Illustration: Nick Oliver

It was an admirable goal: a new music festival in the Bahamas for the affluent Instagram-semi-famous, with luxurious surroundings, ludicrous ticket prices and absolutely terrible music.

But, as we all know, last April’s Fyre festival descended into a shambles and, as part of US federal investigations, the festival’s promoter, Billy McFarland, has been in court this week. He is likely to serve up to 10 years in prison for wire fraud, but details of the case have made for eye-popping reading. While festival-goers were eating underwhelming cheese sandwiches, Fyre was spending $18,208 on towels, $260,000 on carpets, that traditional festival necessity, and an impressive $160,000 went on a yacht for the use of Blink-182, who – and this is the saddest part of the whole sorry affair – didn’t turn up for their show, and therefore didn’t even get a chance to board the vessel.

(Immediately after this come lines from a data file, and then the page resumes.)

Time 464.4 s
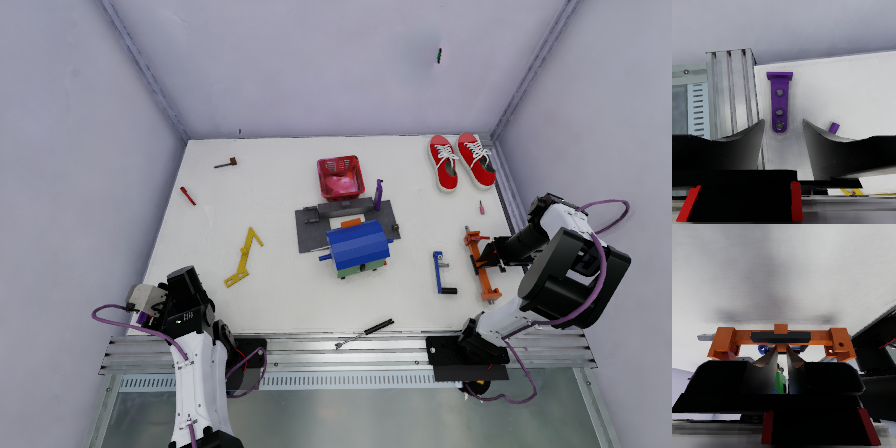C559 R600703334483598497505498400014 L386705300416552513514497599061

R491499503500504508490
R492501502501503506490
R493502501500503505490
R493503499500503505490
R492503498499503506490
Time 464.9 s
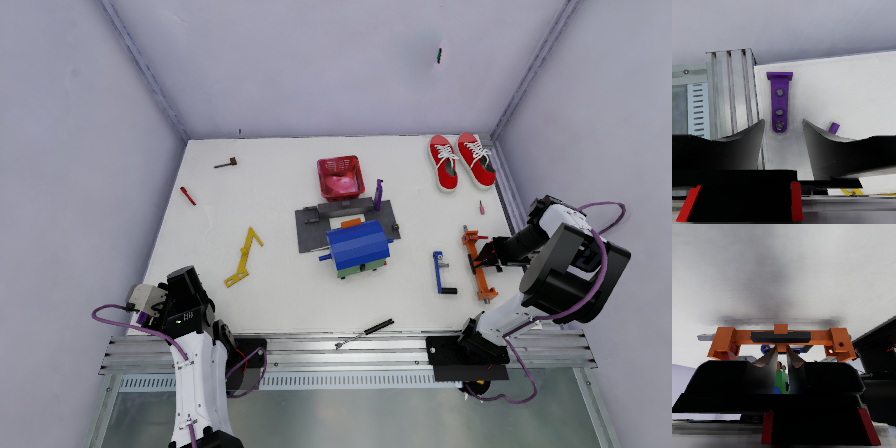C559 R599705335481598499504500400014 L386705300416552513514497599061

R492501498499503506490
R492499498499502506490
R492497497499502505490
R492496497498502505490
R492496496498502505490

Fyre won’t soon be forgotten, but the yacht deserves to take on legendary status in its own right. In Lost in Showbiz’s wildest fantasies, it is imported to Beaulieu’s National Motor Museum in Hampshire for a special vehicular hall of shame exhibition, to be displayed alongside the Brexit bus and that 90s truck/motorbike combo that ended up almost blowing Anthea Turner’s head off on live TV. Perhaps the museum’s curators could set up a special recreation of Fyre festival itself, achieving ultimate authenticity and saving themselves a lot of cash by charging vast sums for entry to the special attraction, and not actually bothering to import the yacht at all.